Ordered smallest-first; each is its own commit.

  1. Add hs-api-tokens and token helpers (lib/hyperscript/runtime.sx). Includes hs-raw->api-token, type-map, op-name table, hs-stream-token/consume/has-more, EOF sentinel with "<<<EOF>>>" value. No test delta yet — API-only.
  2. Extend string-escape table in read-string (tokenizer): add \b \f \r \v \xNN, keep existing \n \t \\ <quote>. Emit structured error message "Invalid hexadecimal escape: ..." or "Unterminated string". Unlocks tests 2, 6, 13, 14.
  3. Add == / === / <= / >= lookahead in tokenizer scan!. Currently only [=!<>]= is matched. Unlocks test 12.
  4. Add -- line-comment support to scan!. Currently only // (through selector disambiguation) is handled. Unlocks test 5.
  5. Add hs-tokenize-template variant for template-bootstrap lexical mode. Shared scan helpers extracted. Unlocks tests 1, 15.
  6. Generator pattern in tests/playwright/generate-sx-tests.py: recognise _hyperscript.internals.tokenizer.tokenize(src[, true])

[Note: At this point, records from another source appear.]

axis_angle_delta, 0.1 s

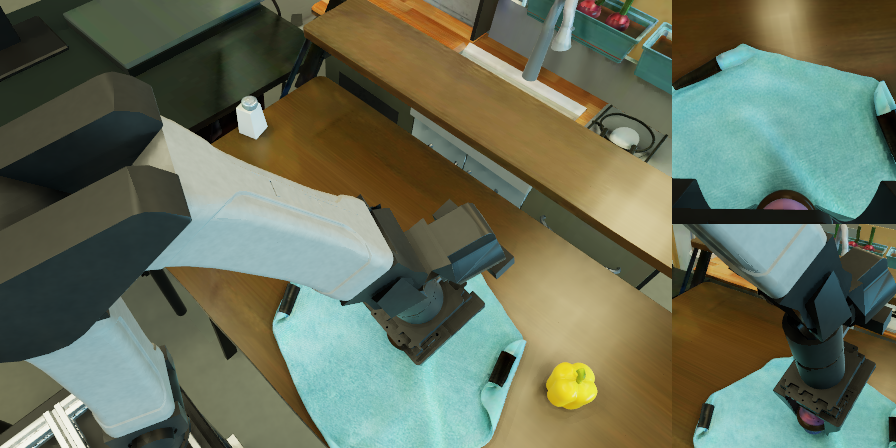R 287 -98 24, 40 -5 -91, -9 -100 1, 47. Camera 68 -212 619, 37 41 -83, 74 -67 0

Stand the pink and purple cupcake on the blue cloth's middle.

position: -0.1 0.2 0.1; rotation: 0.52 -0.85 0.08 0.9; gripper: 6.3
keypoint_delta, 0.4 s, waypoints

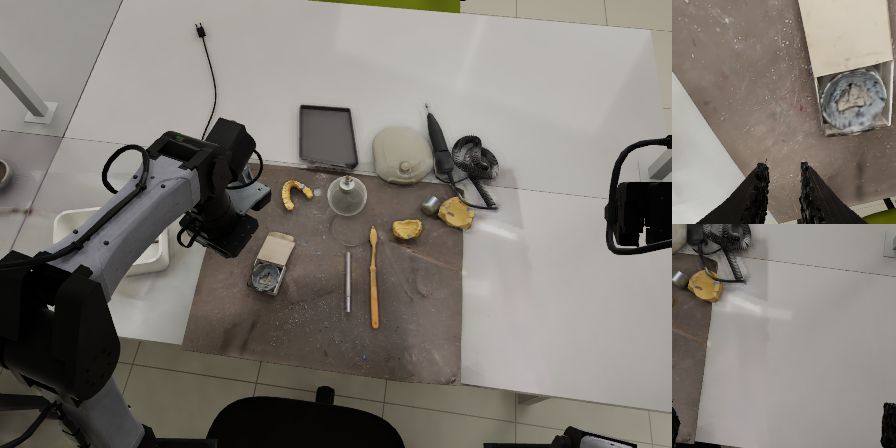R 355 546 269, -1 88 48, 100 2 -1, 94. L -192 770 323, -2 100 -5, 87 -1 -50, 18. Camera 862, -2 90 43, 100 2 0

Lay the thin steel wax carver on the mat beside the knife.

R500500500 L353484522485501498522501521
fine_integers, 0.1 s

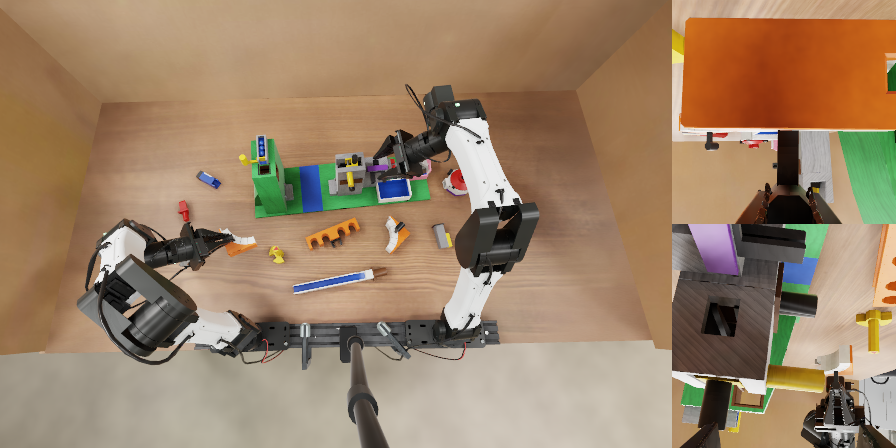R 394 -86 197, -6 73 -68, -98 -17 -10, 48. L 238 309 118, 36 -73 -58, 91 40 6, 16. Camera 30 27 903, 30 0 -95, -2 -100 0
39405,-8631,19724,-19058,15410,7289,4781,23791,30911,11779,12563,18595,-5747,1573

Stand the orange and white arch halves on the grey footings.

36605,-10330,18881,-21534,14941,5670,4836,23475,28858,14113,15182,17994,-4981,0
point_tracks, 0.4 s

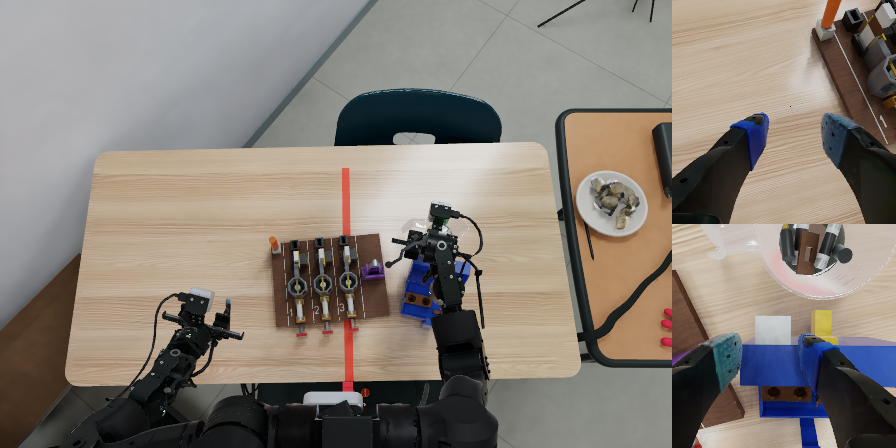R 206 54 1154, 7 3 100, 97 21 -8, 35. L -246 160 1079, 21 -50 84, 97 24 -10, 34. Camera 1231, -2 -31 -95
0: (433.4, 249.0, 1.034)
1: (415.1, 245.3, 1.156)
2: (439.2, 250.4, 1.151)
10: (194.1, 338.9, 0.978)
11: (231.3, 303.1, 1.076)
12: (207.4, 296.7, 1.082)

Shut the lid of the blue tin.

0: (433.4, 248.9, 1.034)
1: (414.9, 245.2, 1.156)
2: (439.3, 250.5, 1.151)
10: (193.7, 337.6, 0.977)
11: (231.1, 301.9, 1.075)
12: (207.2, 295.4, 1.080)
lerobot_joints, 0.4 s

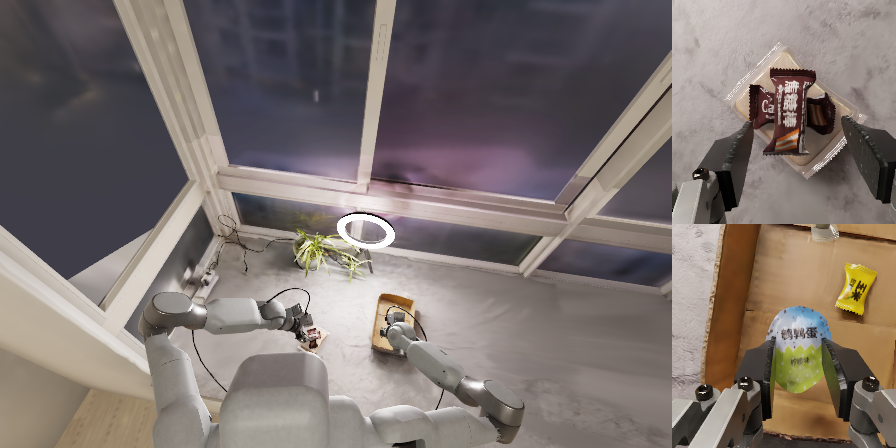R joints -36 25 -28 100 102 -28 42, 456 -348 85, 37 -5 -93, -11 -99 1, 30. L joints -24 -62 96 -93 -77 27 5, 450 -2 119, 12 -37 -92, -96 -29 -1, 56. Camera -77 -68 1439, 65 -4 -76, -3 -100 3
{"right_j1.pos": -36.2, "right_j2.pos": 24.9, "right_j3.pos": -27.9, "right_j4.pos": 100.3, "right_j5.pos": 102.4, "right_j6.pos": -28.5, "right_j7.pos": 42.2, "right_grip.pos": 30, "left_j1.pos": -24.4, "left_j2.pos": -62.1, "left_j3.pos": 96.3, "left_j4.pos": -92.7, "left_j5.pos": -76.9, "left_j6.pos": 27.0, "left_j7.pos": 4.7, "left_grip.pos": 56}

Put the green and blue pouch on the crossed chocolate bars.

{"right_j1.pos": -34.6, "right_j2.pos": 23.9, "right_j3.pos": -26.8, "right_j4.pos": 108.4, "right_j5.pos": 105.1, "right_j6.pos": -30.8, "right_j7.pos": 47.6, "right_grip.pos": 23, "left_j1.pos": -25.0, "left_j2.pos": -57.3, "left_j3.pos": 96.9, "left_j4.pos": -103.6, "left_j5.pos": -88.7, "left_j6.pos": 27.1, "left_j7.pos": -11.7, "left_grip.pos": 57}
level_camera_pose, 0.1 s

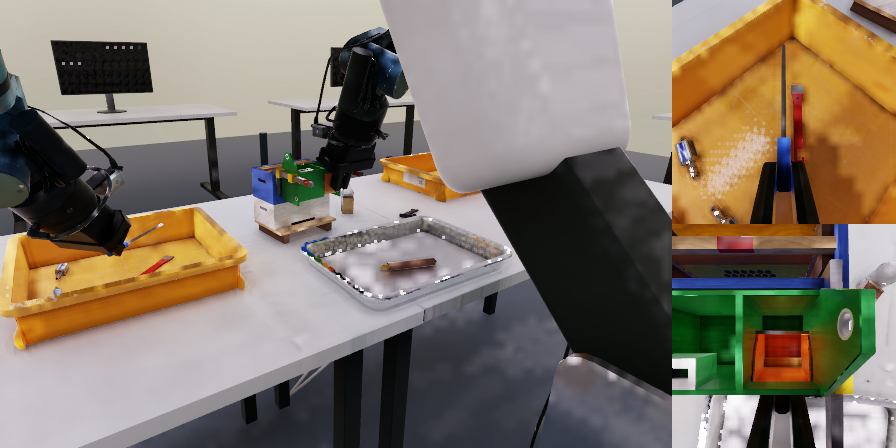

    • consumer chain, emit SX deftest using the helpers from step 1. Unlocks the 16 remaining eval-only tests (test 17 already has DOM shape).
  7. Regenerate spec/tests/test-hyperscript-behavioral.sx and run mcp__hs-test__hs_test_run(suite="hs-upstream-core/tokenizer"). Expected: 17/17, with test 17 also passing thanks to step 2's escape fixes (it depends on \$ / \${ in read-template).
  8. Update plans/hs-conformance-to-100.md row 37 to done (+17) and tick the scoreboard in the same commit.

Work stays inside lib/hyperscript/**, shared/static/wasm/sx/hs-*, tests/playwright/generate-sx-tests.py, and the two plan files — matching the scope rule in the conformance plan. shared/static/wasm/ sx/hs-runtime.sx must be re-copied after each runtime edit.